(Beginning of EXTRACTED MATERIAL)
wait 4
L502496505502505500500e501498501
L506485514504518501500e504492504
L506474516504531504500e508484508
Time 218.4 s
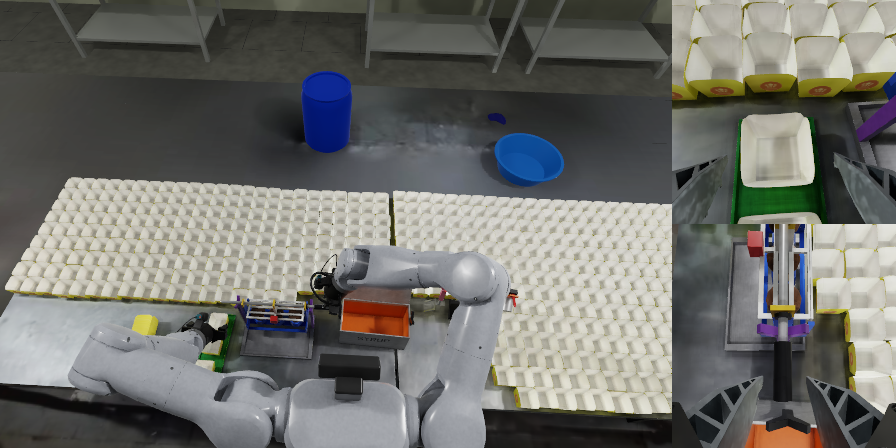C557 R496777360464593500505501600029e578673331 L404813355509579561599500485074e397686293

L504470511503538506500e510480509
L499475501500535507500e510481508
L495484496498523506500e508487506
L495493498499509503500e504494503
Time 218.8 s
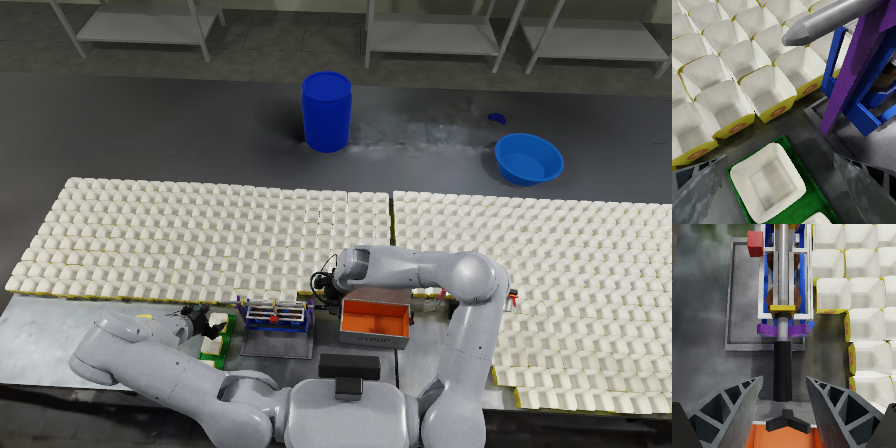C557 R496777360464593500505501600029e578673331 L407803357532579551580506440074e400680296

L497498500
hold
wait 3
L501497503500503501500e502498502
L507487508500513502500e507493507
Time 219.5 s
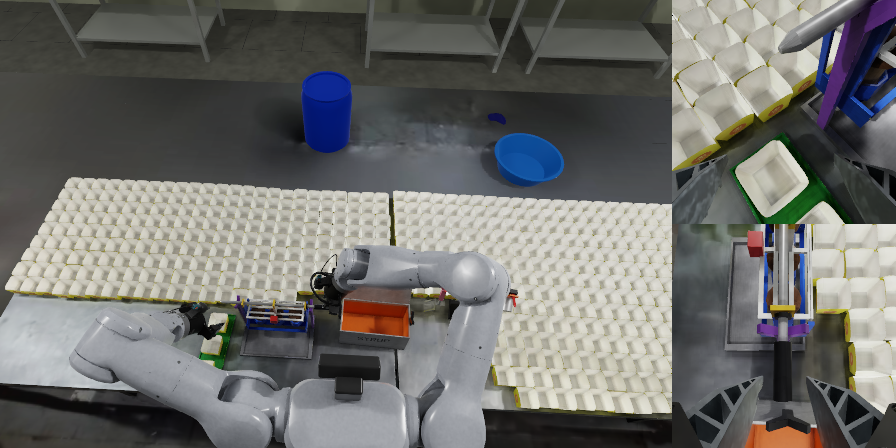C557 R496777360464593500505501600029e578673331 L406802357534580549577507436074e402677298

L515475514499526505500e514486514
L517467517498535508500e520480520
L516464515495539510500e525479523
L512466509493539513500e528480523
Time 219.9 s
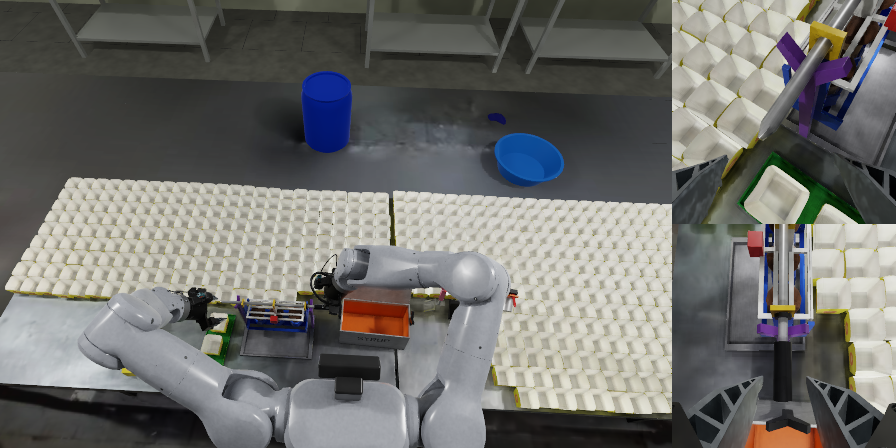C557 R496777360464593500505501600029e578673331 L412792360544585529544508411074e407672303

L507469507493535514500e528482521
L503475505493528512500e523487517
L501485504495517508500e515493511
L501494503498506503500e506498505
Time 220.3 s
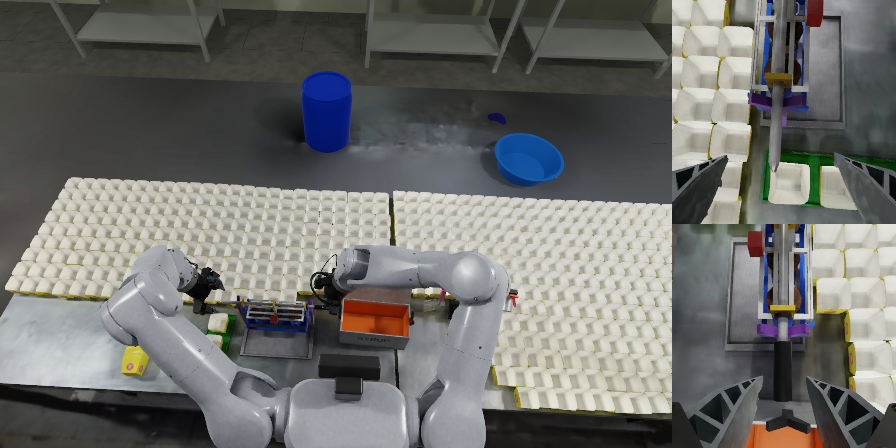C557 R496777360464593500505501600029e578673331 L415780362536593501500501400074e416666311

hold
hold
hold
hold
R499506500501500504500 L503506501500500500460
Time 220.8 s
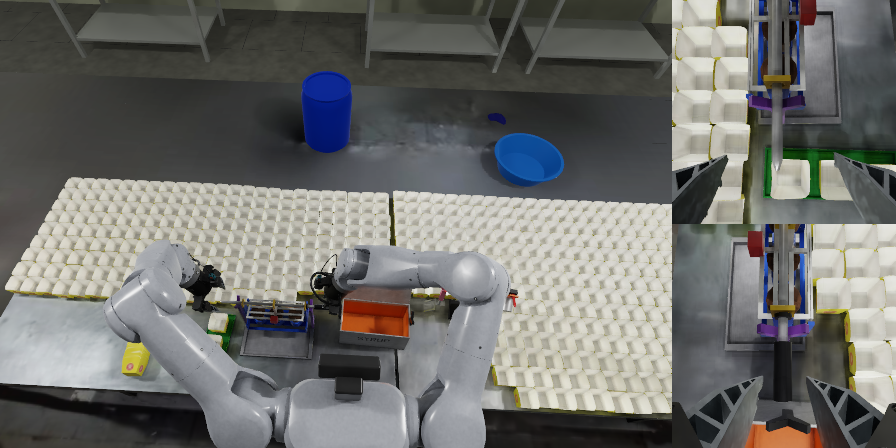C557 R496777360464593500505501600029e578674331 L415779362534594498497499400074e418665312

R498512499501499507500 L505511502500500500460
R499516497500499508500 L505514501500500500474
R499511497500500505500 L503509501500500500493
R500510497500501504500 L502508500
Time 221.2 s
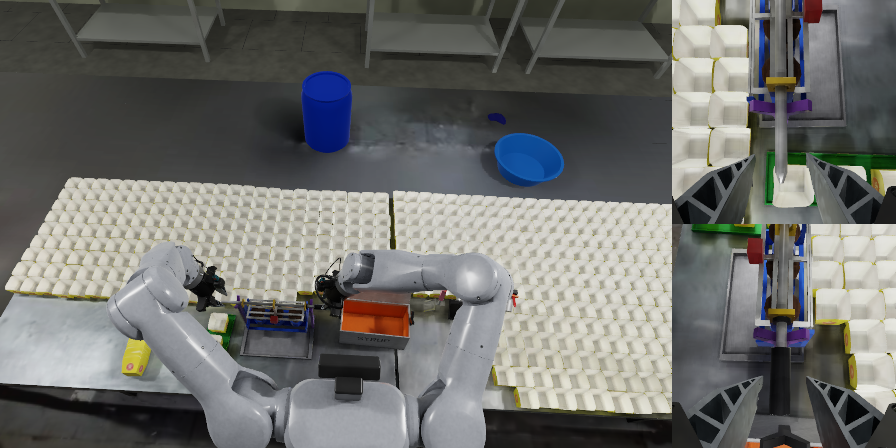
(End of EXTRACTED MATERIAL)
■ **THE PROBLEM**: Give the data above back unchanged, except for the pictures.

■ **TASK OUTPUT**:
wait 4
L502496505502505500500e501498501
L506485514504518501500e504492504
L506474516504531504500e508484508
Time 218.4 s
C557 R496777360464593500505501600029e578673331 L404813355509579561599500485074e397686293

L504470511503538506500e510480509
L499475501500535507500e510481508
L495484496498523506500e508487506
L495493498499509503500e504494503
Time 218.8 s
C557 R496777360464593500505501600029e578673331 L407803357532579551580506440074e400680296

L497498500
hold
wait 3
L501497503500503501500e502498502
L507487508500513502500e507493507
Time 219.5 s
C557 R496777360464593500505501600029e578673331 L406802357534580549577507436074e402677298

L515475514499526505500e514486514
L517467517498535508500e520480520
L516464515495539510500e525479523
L512466509493539513500e528480523
Time 219.9 s
C557 R496777360464593500505501600029e578673331 L412792360544585529544508411074e407672303

L507469507493535514500e528482521
L503475505493528512500e523487517
L501485504495517508500e515493511
L501494503498506503500e506498505
Time 220.3 s
C557 R496777360464593500505501600029e578673331 L415780362536593501500501400074e416666311

hold
hold
hold
hold
R499506500501500504500 L503506501500500500460
Time 220.8 s
C557 R496777360464593500505501600029e578674331 L415779362534594498497499400074e418665312

R498512499501499507500 L505511502500500500460
R499516497500499508500 L505514501500500500474
R499511497500500505500 L503509501500500500493
R500510497500501504500 L502508500
Time 221.2 s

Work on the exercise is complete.